The City of Marshall v. James M. Bailey and others.
    A city charter provided that the city constable should give good and sufficient security in such form, manner and amount as the city council should direct, subject to the approval of the mayor. The city sued upon the bond of its constable, setting it forth in the petition and alleging that the city council directed that the constable should “ give a bond with security in the form and manner of the aforesaid bond, and for the sum therein specified,” but without specifying more particularly the directions of the city council: Held, that upon general exception, the allegation was sufficient to sustain suit upon the bond as a statutory bond.
    But it seems that even though the bond had not been executed in strict conformity to the directions of the city council, yet it was good as a common law bond, and might have been proceeded on as such. See the opinion for authorities cited in support of this proposition.
    Appeal from Harrison. Tried below before the Hon. C. A. Frazer.
    The city of Marshall brought this suit against J ames M. Bailey as principal, and A. G. Scogin, E. Greer and L. R. Ford as sureties, upon the official bond of said Bailey as city constable of Marshall. The bond was in the sum of one thousand dollars, and was conditioned for the faithful performance of the duties of said Bailey as constable. The breach' assigned was his failure to pay over city taxes and fines by him collected to the amount of $782, and for his failure to collect and pay over the sum of $686, taxes due the city.
    The plaintiff set out the bond in the petition, and alleged that the act of the legislature incorporating the city required the constable to give bond and sufficient security in such form, manner and amount as the city council should direct, subject to the approval of the mayor; and that the city council “directed that the said J. M. Bailey, constable elected as aforesaid, should give bond with security in the form and manner of the aforesaid bond, and for the sum therein specified.”
    The defendants filed a general demurrer, and a general denial, together with special answers. The court sustained the' demurrer, and the plaintiff declined to amend.
    
      
      N. H. Wilson, for the appellant.
   Moore, J.

We are not advised by the record of the reasons which influenced the court below in sustaining the defendant’s exceptions to the plaintiff’s petition. It is said by counsel that the ground upon which the judgment of the court below was given, was that the directions of the city council not being set out in the petition, it did not sufficiently appear that they had been pursued in drawing the bond. If this was the case, we are of the opinion that the court gave too strict and technical a construction to the plaintiff’s petition. The bond was copied in the petition, and its execution and the purpose for which it was given were fully set forth, and these allegations, together with the additional one found in the petition, that ‘‘the city council did direct that Bailey should give bond in the form, manner and amount that he did,” would seem, when fairly considered, to have authorized the overruling of the exception to the petition upon which the court was called to act. (Warner v. Bailey, 7 Tex., 517; Prewitt v. Farris, 5 Tex., 370.)

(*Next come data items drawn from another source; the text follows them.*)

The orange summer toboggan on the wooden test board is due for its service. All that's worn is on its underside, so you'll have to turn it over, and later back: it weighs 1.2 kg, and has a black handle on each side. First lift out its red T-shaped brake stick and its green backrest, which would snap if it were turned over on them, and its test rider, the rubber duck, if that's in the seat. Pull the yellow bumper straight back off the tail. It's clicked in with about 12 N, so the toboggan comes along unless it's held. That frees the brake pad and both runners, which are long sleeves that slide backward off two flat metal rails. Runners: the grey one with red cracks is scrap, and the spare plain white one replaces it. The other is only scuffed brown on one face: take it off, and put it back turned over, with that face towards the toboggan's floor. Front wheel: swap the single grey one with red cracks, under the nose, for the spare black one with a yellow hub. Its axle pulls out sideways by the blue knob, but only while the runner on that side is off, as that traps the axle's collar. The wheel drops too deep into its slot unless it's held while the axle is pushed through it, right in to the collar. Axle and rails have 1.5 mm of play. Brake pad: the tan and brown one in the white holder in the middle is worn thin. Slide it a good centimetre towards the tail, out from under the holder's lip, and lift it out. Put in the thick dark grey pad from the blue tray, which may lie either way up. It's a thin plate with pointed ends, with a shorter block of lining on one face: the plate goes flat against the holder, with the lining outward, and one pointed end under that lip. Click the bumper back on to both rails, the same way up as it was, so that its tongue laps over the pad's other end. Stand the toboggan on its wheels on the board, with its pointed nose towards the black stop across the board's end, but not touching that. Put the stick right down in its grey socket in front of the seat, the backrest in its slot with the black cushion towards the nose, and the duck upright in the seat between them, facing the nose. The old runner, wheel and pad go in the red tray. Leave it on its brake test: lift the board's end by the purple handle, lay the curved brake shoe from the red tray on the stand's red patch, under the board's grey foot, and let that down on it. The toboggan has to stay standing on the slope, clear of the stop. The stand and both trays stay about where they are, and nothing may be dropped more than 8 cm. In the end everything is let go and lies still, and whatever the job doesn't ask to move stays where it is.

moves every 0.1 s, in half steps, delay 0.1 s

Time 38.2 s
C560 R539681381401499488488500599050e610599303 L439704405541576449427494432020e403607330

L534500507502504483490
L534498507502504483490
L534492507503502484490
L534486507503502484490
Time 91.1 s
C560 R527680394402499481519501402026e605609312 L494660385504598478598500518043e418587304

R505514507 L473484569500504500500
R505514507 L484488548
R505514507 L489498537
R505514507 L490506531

But if it appeared that the bond had not been executed in strict conformity to the instructions of the city council, and was not, therefore, to be sustained as a valid statutory bond, we see no reason why it could not have been proceeded upon as a good common law bond. It was voluntarily given, and not under any coercion or extortion by color of office, nor to enable the obligor to enjoy any common law right from which he was otherwise restrained. In the case of Goodman v. Carroll, 2 Humph., 490, the Supreme Court of Tennessee say: “A bond executed by a public officer and his sureties, though not good as a statutory bond, may nevertheless be binding as a voluntary obligation, and an action at common law may be maintained thereupon.” And in Justices of the Inferior Court, &c., v. Ennis, 5 Ga., 569, which was a suit on a constable’s bond, executed with one surety, where the statute required two or more, it is said: “ Our judgment is, that the bond is good as a voluntary bond at common law. It was executed by Bryan and the defendant, duly delivered to the persons authorized to take it; Bryan entered upon the duties of Ms office, and in that office made default.”

For the error of the court in sustaining the demurrer to the petition, the judgment is reversed and the cause remanded.

Reversed and remanded.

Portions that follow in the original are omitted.